Les éditeurs dominicains de la Bible de Jérusalem ont inclus en bas de cette histoire la note suivante :

 « Cette profession de foi au Dieu d’Israël a fait de Rahab, aux yeux de plus d’un Père de l’Église, une figure de l’Église venue de la Gentilité, sauvée par sa foi. » Que la putain de Jéricho soit un symbole de l’Église parce que, sous l’effet de la terreur d’Israël, elle se met à croire que le dieu d’Israël est Dieu et aide Israël à commettre le génocide de Jéricho (« hommes et femmes, jeunes et vieux, jusqu’aux taureaux, aux moutons et aux ânes », Josué 6:21), voilà une idée qui laisse perplexe.

Mais ce n’est pas, au fond, une mauvaise métaphore pour la complicité du monde chrétien dans le génocide israélien des Gazaouis. La peur d’Israël est, chez les chrétiens d’aujourd’hui, plus forte que la pitié pour les Gazaouis. Ils préfèrent cent fois s’en prendre à la Russie qu’à Israël. Car la Russie semble plutôt raisonnable, tandis qu’on ne sait pas de quoi Israël est capable.

Israël est le seul pays qui menace ouvertement de faire péter la planète. Ils appellent ça l’Option Samson. L’Option Samson, c’est la combinaison de la capacité nucléaire d’Israël et de sa réputation d’État paranoïaque, sociopathique et imprévisible. Tous les États savent qu’Israël possède une centaine de têtes nucléaires (80 selon l’Institut international de recherche sur la paix de Stockholm).
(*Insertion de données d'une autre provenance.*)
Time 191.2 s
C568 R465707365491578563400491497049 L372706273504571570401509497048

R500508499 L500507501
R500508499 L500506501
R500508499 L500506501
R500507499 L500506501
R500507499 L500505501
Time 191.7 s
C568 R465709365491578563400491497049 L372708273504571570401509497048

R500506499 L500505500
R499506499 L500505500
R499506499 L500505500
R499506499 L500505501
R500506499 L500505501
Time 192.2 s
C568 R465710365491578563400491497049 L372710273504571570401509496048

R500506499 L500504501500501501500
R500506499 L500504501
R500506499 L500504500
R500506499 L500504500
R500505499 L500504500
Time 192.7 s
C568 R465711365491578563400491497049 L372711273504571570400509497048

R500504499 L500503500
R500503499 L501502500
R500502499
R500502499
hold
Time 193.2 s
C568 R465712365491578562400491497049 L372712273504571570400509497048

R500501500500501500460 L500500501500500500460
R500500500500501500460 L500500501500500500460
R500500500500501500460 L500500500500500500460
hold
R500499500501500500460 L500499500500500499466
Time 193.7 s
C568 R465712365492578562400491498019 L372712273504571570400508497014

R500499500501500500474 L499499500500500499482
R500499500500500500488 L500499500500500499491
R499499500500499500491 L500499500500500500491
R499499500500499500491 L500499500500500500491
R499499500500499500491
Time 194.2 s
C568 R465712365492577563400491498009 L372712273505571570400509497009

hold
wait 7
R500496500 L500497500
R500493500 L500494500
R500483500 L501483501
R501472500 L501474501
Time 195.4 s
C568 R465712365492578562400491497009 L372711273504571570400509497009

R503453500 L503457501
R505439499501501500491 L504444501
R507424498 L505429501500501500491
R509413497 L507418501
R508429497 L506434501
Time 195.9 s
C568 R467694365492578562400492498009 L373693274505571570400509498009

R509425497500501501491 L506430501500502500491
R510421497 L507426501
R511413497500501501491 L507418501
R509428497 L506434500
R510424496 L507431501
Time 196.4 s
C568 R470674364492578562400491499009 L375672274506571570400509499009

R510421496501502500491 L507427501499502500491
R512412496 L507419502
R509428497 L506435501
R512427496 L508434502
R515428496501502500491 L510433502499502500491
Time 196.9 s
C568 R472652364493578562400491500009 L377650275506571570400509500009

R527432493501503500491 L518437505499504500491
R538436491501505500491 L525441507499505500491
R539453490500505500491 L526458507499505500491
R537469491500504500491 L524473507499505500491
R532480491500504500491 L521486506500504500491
Et tous les États savent qu’Israël est, comme prévenait déjà Moshe Dayan en 1967, « un chien fou, trop dangereux pour être importuné ». Semer la désolation nucléaire sur les ennemis d’Israël est très biblique :

« Et voici la plaie dont Yahvé frappera tous les peuples qui auront combattu contre Jérusalem : il fera pourrir leur chair alors qu’ils se tiendront debout, leurs yeux pourriront dans leurs orbites, et leur langue pourrira dans leur bouche. » (Zacharie 14,12)

Martin van Creveld, professeur d’histoire militaire à l’université de Jérusalem, expliquait au journal britannique The Guardian en 2003 que les révoltes palestiniennes ne trouveront qu’une seule solution : le « transfert » de tous les Palestiniens hors de Palestine. Sur le risque d’une opposition de la communauté internationale à un tel projet, il ajoutait : « Nous possédons plusieurs centaines de têtes et missiles nucléaires et nous pouvons les lancer dans toutes les directions. […] Nous avons la capacité d’entraîner le monde dans notre chute. Et je peux vous assurer que cela arrivera avant qu’Israël ne tombe. » Voilà résumé l’essence de l’Option Samson.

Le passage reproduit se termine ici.